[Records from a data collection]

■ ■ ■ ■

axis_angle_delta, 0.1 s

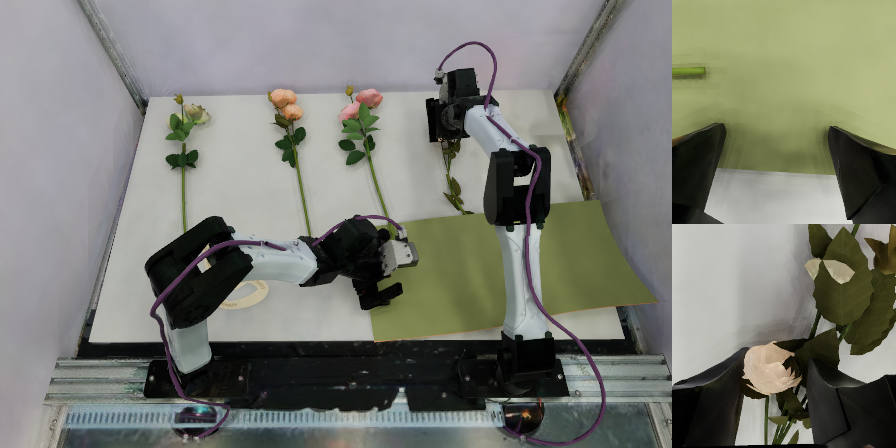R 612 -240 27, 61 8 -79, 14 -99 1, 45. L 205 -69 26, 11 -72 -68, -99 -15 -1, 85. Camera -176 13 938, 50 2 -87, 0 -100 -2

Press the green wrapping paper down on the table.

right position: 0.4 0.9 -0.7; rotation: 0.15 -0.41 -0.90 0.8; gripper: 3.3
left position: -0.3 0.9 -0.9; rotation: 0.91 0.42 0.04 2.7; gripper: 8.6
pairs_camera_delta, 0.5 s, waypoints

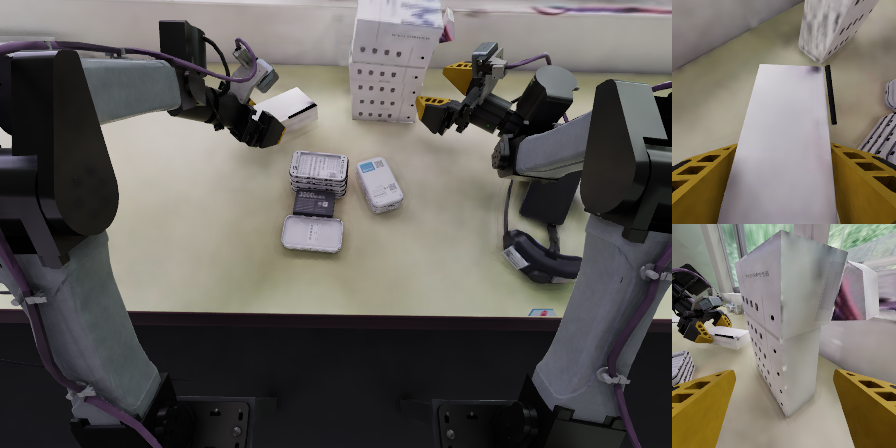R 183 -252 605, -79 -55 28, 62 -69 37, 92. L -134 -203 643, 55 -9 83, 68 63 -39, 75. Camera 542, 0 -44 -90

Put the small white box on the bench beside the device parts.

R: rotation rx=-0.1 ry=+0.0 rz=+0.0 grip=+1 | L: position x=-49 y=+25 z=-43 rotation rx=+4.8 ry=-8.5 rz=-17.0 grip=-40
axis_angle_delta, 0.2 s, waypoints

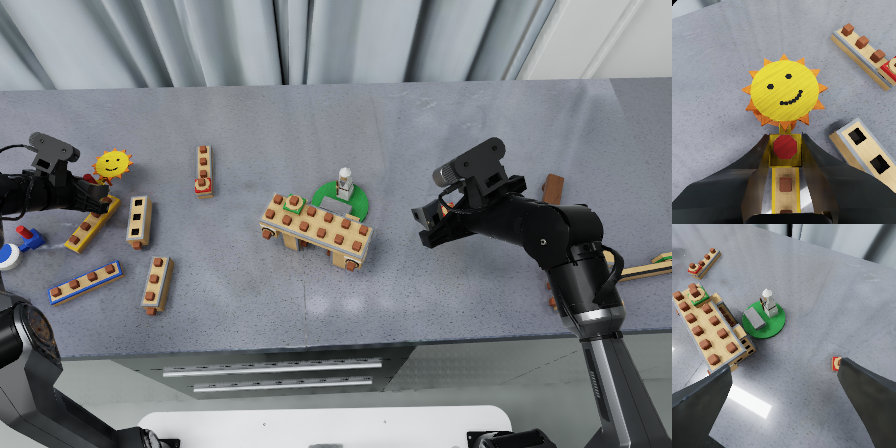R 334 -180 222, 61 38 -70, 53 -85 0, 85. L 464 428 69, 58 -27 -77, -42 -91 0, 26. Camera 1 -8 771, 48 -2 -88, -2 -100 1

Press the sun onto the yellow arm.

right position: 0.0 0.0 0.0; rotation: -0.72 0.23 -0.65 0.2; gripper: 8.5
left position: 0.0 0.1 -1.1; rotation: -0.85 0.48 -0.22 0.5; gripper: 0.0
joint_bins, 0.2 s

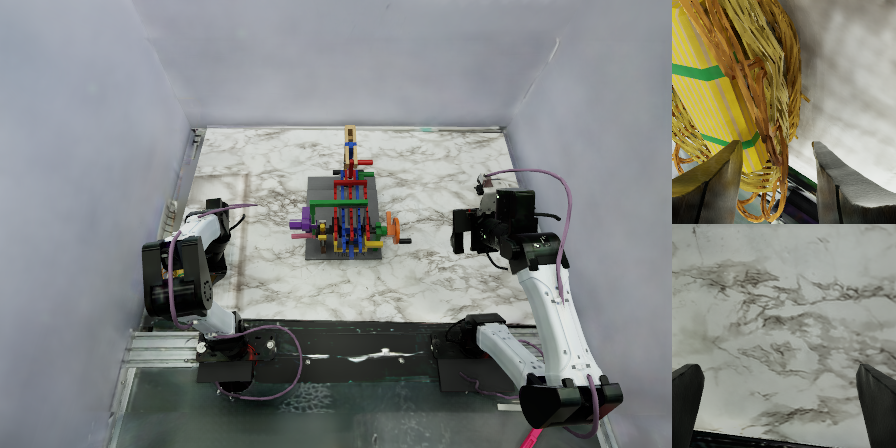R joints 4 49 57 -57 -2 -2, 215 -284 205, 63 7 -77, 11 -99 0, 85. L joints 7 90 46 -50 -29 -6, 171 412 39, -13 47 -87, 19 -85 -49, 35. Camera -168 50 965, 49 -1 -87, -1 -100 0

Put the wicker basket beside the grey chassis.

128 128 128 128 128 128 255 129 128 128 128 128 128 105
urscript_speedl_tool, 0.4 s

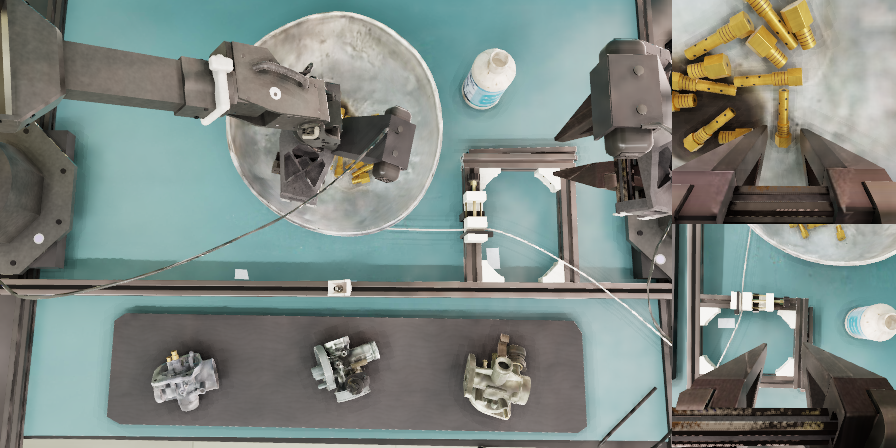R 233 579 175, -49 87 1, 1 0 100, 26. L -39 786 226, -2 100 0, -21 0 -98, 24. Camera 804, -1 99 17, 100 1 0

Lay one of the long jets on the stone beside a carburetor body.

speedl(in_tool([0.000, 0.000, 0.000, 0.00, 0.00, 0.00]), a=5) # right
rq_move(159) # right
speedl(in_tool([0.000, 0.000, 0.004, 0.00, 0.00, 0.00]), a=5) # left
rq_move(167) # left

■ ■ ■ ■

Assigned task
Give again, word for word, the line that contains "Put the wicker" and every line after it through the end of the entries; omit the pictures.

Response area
Put the wicker basket beside the grey chassis.

128 128 128 128 128 128 255 129 128 128 128 128 128 105
urscript_speedl_tool, 0.4 s

R 233 579 175, -49 87 1, 1 0 100, 26. L -39 786 226, -2 100 0, -21 0 -98, 24. Camera 804, -1 99 17, 100 1 0

Lay one of the long jets on the stone beside a carburetor body.

speedl(in_tool([0.000, 0.000, 0.000, 0.00, 0.00, 0.00]), a=5) # right
rq_move(159) # right
speedl(in_tool([0.000, 0.000, 0.004, 0.00, 0.00, 0.00]), a=5) # left
rq_move(167) # left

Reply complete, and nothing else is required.